Order is irrelevant for sysctl; ops are emitted sets-then-releases for a stable, readable result.
@spec observe([Linx.Sysctl.key()], opts()) :: %{ optional(Linx.Sysctl.key()) => binary() }
Reads the current value of each key into a %{key => value} map.
Keys that can't be read (e.g. :enoent, :eacces) are simply absent from
the result — the diff treats an absent desired key as needing a write and
lets the write surface the real error.
@spec reconcile(desired(), last_applied(), opts()) :: {:ok, Linx.Sysctl.Reconcile.Report.t()}
Runs one reconcile pass against the desired state.

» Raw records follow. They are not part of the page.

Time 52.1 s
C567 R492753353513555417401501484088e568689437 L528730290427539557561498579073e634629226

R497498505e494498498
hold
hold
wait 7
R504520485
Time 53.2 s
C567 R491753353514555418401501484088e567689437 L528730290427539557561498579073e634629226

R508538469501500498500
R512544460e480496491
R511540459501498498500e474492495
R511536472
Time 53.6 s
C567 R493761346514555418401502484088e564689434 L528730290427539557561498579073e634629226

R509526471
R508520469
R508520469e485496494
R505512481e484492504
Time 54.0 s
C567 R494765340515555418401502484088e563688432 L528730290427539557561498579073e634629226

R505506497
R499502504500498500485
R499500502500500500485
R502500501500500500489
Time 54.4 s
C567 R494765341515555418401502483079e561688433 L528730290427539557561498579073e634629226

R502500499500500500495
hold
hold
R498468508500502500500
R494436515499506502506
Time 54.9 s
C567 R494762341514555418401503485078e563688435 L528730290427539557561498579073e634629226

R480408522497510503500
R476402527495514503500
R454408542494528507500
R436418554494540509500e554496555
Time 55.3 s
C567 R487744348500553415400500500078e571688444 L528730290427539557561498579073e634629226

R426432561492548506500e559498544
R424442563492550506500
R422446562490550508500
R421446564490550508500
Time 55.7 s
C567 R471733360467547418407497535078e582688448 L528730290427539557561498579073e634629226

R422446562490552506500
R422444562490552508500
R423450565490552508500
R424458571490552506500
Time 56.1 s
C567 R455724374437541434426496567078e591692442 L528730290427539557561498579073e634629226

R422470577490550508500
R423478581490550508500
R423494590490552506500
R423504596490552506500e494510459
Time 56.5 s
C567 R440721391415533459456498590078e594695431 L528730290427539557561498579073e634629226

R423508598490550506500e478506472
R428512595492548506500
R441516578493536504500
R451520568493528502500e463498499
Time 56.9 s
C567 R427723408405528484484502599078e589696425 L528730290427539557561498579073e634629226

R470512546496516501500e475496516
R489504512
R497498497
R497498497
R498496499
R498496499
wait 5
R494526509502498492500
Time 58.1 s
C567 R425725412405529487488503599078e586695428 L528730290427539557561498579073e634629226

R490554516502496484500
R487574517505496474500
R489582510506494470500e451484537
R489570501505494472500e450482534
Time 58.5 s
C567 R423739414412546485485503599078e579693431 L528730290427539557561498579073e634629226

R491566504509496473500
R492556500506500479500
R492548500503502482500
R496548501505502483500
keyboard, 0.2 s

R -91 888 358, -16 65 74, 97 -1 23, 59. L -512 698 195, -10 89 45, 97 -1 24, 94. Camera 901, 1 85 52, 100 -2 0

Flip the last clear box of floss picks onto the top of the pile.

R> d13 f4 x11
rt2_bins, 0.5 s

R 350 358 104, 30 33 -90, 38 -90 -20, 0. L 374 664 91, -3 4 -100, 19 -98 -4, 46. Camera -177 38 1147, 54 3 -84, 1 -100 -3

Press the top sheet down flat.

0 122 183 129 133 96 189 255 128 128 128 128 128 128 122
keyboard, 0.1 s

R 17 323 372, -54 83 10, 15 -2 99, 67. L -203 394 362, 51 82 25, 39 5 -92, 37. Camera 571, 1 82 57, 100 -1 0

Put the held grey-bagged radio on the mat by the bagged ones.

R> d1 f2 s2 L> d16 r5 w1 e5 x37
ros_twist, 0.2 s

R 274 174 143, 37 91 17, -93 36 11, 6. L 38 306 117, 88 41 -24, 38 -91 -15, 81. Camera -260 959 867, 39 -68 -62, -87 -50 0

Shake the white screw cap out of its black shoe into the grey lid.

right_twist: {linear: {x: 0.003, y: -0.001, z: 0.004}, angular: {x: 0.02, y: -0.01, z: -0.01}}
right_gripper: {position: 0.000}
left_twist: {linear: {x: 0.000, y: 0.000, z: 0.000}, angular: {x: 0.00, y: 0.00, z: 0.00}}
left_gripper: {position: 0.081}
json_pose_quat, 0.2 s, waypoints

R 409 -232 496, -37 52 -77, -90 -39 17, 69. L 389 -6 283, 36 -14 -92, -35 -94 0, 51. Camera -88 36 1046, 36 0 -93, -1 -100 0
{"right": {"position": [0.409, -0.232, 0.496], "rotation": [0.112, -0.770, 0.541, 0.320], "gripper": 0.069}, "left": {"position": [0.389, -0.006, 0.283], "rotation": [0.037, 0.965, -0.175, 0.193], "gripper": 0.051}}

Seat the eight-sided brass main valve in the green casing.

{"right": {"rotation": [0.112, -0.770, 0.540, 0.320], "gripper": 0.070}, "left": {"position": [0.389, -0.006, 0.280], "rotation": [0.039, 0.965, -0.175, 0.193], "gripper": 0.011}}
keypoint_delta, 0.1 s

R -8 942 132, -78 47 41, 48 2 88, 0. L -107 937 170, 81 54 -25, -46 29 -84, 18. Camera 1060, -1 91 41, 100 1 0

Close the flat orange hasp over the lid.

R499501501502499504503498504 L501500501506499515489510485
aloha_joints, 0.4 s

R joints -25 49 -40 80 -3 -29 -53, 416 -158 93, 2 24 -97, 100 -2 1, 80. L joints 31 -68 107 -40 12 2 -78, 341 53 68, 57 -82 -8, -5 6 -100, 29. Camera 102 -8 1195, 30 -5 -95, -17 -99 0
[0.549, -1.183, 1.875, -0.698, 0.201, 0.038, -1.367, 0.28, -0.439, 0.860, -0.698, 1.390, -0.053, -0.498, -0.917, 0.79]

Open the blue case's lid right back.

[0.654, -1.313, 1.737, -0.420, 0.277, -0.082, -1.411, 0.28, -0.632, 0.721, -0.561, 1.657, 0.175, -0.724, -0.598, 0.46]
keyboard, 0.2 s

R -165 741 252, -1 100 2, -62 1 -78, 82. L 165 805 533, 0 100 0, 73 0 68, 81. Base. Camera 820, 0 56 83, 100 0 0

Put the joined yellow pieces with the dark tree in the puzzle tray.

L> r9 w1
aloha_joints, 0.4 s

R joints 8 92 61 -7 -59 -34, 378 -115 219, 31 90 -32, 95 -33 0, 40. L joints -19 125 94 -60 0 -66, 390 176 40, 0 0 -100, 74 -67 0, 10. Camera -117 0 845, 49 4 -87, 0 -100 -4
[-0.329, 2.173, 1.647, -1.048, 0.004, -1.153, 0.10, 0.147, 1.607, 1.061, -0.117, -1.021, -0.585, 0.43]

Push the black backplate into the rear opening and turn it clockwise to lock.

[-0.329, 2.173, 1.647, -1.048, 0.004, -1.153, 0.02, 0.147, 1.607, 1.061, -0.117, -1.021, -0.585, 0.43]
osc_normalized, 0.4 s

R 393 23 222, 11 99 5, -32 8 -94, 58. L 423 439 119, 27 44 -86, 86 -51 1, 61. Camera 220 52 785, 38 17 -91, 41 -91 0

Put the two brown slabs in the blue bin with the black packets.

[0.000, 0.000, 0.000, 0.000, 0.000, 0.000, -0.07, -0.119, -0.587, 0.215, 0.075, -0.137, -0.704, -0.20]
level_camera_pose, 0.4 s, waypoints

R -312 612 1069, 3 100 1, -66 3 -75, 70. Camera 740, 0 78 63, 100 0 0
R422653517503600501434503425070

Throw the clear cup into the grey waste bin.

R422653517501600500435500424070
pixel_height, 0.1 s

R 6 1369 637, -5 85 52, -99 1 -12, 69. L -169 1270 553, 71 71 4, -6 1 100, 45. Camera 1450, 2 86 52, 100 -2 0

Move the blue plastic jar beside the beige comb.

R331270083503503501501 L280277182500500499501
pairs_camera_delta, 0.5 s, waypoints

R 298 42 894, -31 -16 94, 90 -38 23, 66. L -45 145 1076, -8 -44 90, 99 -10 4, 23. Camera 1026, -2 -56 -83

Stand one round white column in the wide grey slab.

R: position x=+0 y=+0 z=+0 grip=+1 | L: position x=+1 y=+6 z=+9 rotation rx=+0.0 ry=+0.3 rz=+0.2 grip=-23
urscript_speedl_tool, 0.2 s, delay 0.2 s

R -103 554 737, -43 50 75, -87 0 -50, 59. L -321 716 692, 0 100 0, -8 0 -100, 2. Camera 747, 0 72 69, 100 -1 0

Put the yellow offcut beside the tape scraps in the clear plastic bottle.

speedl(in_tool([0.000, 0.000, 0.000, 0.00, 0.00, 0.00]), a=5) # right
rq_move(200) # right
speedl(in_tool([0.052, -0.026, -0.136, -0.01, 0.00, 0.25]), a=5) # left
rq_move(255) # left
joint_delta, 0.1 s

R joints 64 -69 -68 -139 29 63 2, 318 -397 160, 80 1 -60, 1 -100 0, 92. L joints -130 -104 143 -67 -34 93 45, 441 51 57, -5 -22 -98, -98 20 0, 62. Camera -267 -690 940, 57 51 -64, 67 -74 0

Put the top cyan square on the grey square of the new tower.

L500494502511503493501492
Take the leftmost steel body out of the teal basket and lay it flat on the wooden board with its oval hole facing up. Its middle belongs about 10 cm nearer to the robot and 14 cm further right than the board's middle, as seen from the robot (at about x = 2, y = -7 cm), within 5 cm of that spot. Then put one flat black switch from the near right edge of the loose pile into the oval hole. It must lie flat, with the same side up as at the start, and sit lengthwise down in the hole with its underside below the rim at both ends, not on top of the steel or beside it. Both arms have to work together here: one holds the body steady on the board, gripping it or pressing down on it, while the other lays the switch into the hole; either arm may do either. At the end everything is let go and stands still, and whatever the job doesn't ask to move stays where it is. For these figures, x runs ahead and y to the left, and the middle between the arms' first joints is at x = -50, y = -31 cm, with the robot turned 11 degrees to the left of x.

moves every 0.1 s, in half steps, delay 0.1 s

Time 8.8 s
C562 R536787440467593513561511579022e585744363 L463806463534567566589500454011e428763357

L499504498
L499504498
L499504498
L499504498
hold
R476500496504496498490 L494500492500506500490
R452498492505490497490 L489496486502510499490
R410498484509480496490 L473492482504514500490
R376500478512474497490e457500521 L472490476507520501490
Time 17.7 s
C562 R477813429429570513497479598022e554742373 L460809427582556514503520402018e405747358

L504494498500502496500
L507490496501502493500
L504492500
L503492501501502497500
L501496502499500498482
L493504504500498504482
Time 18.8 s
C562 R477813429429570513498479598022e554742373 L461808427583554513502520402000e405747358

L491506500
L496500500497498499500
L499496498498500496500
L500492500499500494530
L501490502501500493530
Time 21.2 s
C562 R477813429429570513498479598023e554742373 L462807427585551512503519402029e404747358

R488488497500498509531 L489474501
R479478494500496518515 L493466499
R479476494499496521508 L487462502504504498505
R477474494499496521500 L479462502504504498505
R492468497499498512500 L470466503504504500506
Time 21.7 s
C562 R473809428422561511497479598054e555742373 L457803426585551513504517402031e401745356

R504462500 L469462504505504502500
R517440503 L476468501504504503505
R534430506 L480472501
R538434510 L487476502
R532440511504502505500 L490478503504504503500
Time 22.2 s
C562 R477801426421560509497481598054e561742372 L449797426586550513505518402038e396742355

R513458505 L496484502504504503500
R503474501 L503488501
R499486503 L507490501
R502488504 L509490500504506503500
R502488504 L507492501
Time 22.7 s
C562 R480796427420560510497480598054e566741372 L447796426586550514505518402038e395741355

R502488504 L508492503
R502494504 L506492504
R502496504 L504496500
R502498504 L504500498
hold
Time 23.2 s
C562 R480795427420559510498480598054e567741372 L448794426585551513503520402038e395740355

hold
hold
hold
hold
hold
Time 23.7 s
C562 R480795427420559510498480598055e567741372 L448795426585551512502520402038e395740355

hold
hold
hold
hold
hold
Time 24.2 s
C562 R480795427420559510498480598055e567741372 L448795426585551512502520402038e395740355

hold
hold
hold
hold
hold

Reads the current value of every relevant key (those in desired and those
still owned in last_applied), diffs, applies best-effort, and returns
{:ok, %Report{}}. The report's :last_applied is the updated ownership
map to thread into the next pass.
Never returns {:error, _} for kernel-level failures — per-op errors are
recorded in report.failed, because a partial apply is a normal transient
state the next pass corrects, not a fatal condition. (A malformed :in
option still raises via the underlying verbs.)